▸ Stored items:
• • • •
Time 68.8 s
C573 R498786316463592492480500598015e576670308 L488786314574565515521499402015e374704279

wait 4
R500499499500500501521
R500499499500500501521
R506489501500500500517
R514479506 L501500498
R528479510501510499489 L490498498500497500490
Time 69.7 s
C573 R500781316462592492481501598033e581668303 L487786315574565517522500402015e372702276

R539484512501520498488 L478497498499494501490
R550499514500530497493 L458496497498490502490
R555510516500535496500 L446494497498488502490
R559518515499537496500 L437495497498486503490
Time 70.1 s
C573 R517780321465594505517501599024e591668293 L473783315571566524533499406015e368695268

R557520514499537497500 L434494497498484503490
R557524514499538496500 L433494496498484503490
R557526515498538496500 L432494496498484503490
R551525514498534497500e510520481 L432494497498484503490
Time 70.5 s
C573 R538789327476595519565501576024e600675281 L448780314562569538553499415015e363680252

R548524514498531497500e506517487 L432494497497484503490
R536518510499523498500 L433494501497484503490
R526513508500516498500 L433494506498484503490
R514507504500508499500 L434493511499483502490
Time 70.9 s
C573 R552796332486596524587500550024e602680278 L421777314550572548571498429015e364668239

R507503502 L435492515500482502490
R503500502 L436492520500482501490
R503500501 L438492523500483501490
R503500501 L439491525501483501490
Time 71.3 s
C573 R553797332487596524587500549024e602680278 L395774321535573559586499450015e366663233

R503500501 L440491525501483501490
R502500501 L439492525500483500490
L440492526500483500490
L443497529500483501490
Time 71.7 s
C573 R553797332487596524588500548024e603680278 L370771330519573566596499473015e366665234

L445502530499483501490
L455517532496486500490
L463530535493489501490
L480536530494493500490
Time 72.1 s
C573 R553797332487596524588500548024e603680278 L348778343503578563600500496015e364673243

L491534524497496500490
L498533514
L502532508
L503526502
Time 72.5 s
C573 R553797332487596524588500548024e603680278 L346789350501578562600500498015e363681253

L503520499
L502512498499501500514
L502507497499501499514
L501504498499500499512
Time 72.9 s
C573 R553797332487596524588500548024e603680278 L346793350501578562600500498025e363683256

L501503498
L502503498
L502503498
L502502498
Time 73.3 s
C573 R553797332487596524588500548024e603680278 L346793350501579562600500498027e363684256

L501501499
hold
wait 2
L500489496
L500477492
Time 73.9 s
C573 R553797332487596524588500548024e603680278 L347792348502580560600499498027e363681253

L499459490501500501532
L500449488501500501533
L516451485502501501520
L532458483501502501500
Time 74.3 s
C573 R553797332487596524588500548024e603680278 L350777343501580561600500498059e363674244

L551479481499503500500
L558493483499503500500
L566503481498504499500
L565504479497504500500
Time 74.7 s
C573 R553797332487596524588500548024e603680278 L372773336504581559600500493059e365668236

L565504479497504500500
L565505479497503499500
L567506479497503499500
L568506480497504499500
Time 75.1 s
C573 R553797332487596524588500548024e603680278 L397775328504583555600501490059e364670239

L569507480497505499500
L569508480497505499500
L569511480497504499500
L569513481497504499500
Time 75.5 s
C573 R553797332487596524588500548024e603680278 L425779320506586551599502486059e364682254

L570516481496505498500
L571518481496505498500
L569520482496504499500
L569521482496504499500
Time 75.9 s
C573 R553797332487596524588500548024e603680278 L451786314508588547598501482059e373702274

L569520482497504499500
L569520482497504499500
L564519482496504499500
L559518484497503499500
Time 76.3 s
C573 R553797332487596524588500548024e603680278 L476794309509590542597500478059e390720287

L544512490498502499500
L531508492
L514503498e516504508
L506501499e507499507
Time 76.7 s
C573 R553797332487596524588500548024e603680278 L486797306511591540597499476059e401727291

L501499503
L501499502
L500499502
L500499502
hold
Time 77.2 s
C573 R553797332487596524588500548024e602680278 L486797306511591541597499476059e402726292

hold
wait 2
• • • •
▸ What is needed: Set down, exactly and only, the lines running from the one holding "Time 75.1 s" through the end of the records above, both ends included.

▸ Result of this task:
Time 75.1 s
C573 R553797332487596524588500548024e603680278 L397775328504583555600501490059e364670239

L569507480497505499500
L569508480497505499500
L569511480497504499500
L569513481497504499500
Time 75.5 s
C573 R553797332487596524588500548024e603680278 L425779320506586551599502486059e364682254

L570516481496505498500
L571518481496505498500
L569520482496504499500
L569521482496504499500
Time 75.9 s
C573 R553797332487596524588500548024e603680278 L451786314508588547598501482059e373702274

L569520482497504499500
L569520482497504499500
L564519482496504499500
L559518484497503499500
Time 76.3 s
C573 R553797332487596524588500548024e603680278 L476794309509590542597500478059e390720287

L544512490498502499500
L531508492
L514503498e516504508
L506501499e507499507
Time 76.7 s
C573 R553797332487596524588500548024e603680278 L486797306511591540597499476059e401727291

L501499503
L501499502
L500499502
L500499502
hold
Time 77.2 s
C573 R553797332487596524588500548024e602680278 L486797306511591541597499476059e402726292

hold
wait 2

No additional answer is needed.